Lawmakers Look to Undo Sunset Rule
Reps. Raja Krishnamoorthi (D-Ill.) and Anna Eshoo (D-Calif.) have introduced H.J.Res.37, a resolution of disapproval of a Trump-era regulation at the U.S. Department of Health and Human Services (HHS) known as the SUNSET Rule. The regulation would cause existing health regulations to expire if they are not reviewed by HHS every 10 years. The resolution of disapproval currently has no Senate companion. The effective date of the rule was recently delayed by the Biden administration until 2022 to allow a lawsuit against the regulation to proceed.
Democrats Comment on NIST Bayh-Dole Regulation
Agroup of Democratic lawmakers led by House Ways and Means Health Subcommittee Chair Lloyd Doggett (D-Texas) has submitted a public comment on a Trump-era proposed rule from the National Institute of Standards and Technologies (NIST) to revoke the federal government’s authority under the Bayh-Dole Act to protect the public from unreasonable prices on taxpayer-funded inventions.

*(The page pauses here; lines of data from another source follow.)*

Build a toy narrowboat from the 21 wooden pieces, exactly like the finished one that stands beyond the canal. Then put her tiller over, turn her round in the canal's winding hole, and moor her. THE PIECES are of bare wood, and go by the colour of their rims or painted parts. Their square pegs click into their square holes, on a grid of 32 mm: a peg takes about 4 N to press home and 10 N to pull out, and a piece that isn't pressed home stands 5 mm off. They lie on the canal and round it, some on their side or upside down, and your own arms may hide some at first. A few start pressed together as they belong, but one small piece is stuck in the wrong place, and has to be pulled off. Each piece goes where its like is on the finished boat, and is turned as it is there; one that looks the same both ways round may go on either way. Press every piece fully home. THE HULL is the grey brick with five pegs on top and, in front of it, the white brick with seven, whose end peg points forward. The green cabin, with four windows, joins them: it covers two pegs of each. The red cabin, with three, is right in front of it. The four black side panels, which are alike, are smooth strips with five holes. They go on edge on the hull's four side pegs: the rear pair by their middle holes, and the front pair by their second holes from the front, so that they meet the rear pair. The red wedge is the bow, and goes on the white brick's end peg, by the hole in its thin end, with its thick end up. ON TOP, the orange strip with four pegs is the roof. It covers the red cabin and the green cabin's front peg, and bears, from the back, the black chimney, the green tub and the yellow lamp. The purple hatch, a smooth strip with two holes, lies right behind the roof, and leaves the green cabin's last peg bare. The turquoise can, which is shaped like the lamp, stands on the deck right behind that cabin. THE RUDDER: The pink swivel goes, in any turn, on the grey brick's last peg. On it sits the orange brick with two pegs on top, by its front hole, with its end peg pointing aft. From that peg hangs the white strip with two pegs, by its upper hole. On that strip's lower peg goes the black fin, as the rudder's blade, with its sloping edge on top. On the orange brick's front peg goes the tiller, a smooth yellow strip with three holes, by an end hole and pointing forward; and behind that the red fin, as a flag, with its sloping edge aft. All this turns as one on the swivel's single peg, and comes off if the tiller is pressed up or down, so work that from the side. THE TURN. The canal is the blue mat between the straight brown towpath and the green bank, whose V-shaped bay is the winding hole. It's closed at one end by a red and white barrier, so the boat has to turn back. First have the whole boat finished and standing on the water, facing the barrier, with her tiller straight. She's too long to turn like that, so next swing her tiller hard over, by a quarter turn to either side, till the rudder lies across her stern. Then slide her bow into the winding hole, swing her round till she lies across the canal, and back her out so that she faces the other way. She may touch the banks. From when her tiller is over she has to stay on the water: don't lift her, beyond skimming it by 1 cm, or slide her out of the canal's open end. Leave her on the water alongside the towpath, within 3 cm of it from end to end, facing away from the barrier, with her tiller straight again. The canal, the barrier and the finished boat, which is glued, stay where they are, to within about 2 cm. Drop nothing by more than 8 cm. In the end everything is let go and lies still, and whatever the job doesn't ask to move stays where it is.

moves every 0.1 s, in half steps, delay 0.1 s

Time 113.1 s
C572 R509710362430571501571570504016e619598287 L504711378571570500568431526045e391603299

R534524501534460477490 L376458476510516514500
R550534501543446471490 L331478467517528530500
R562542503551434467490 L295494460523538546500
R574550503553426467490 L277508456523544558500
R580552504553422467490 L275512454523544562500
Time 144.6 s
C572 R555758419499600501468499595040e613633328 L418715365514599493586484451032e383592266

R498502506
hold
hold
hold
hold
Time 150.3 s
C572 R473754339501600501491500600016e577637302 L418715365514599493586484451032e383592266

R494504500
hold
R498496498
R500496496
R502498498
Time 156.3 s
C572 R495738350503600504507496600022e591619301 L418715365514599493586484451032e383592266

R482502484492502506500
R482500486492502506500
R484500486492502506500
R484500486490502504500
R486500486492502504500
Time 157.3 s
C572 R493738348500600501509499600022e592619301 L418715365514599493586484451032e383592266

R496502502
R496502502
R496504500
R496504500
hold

The comments argue that the regulation would reverse the federal government’s ability to prevent price-gouging on prescription drugs. “The NIST proposal is a grave misjudgment and would likely exacerbate the already exorbitant cost of prescription medicines,” the lawmakers state. They encourage NIST to instead “pursue measures to support access to medicines and fiscal responsibility, such as a requirement of reasonable pricing clauses in all federal funding contracts.”
GAO Releases New Report on Remdesivir Development and Pricing
The Government Accountability Office (GAO) has released a report finding that the federal government spent at least $162 million between 2013 and 2020 on preclinical studies and clinical trials for antiviral drug Remdesivir, the first Food and Drug Administration (FDA)-approved treatment for COVID-19. The contributions did not result in government patent rights, however, because the research did not generate new inventions, the GAO concludes. The report was requested by House Oversight Committee Chairwoman Carolyn Maloney (D-N.Y.) and Sen. Debbie Stabenow (D-Mich.) to increase the understanding of how taxpayer funded research is being used to develop new drugs and vaccines. Following the report’s release, the lawmakers criticized manufacturer Gilead Sciences Inc. for “charging an unconscionable price for a drug developed with millions in taxpayer-funded research.” Remdesivir costs $3,120 for a five-day course. The two lawmakers called for more transparency around federal spending supporting drug development.